For whole-cell assays, the glucose transporter-deficient bacterial strains JM1100 (Yale E. coli Genetic Stock Center) contained GlcP_Se cloned in the pBAD vector (Invitrogen). The RSO vesicles of E. coli JM1100 cells were prepared as described by Kaback and colleagues (42, 43). Transport assay was initiated by the addition of ¹⁴C-radiolabeled glucose or other sugars to 50 μL of cells or RSO vesicles (at an OD₆₀₀ of 2.0) containing 20 mM ascorbate and 0.2 mM phenazine methosulfate in 0.1 M KPi [pH 7.5 (or pH 5.5 when the effect of pH was examined)], 10 mM MgSO₄. The transport was stopped by the ice-chilled quench buffer [0.1 M KPi (pH 5.5), 0.1 M LiCl] after 1 min unless otherwise specified. The solution was filtered with a 0.4-µm cellulose nitrate membrane filter (Whatman), and the filter was washed twice with the quench buffer. The membrane filter was placed into a vial filled with BioSafe II scintillation liquid (Research Products International Corp.), and radioactivity was quantified. Kinetic parameters were determined by nonlinear algorithm plots supplied by Prism (GraphPad Software). More details are given in SI Materials and Methods.

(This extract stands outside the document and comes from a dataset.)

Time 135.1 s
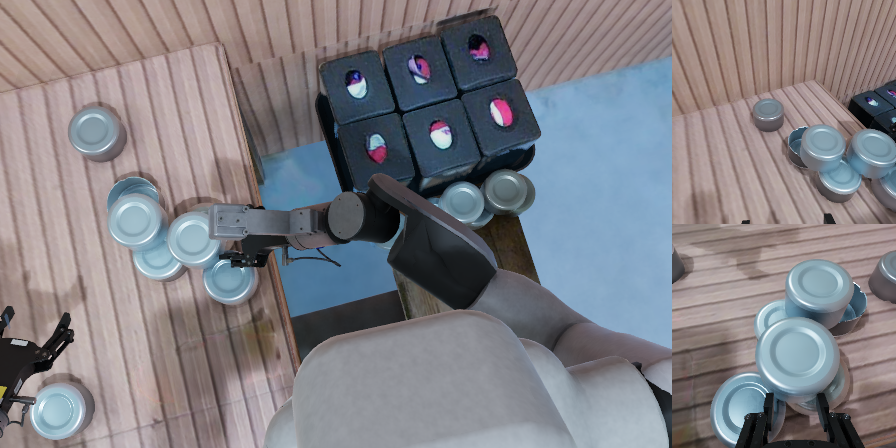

Calculation of H⁺/Glucose Stoichiometry.

The volume of intravascular fluid per milligram of membrane protein (for the internal concentration of solutes accumulated by the RSO vesicles) is 2.2 μL (44, 45). A concentration gradient of ∼10-fold was determined from ratio of internal to external glucose concentrations at steady state. At pH 7.5, the membrane potential is the only component of the proton electrochemical gradient, and it is around −75 mV (46). Because the glucose concentration gradient is ∼10-fold (Fig. 1A), the stoichiometry of H⁺/glucose transport is ∼1:1 for GlcP_Se.

Entrance Counterflow Transport Assay.

Proteoliposomes of GlcP_Se were prepared as described previously (47). Two microliters of liposomes or proteoliposomes (OD₆₀₀ = 25), preloaded with 10 mM cold glucose, were diluted into 100 μL of assay buffer (50 mM KPi) at different pH (5.5, 7.5, or 8.5) containing 4.3 μM ¹⁴C-glucose. Details are given in SI Materials and Methods.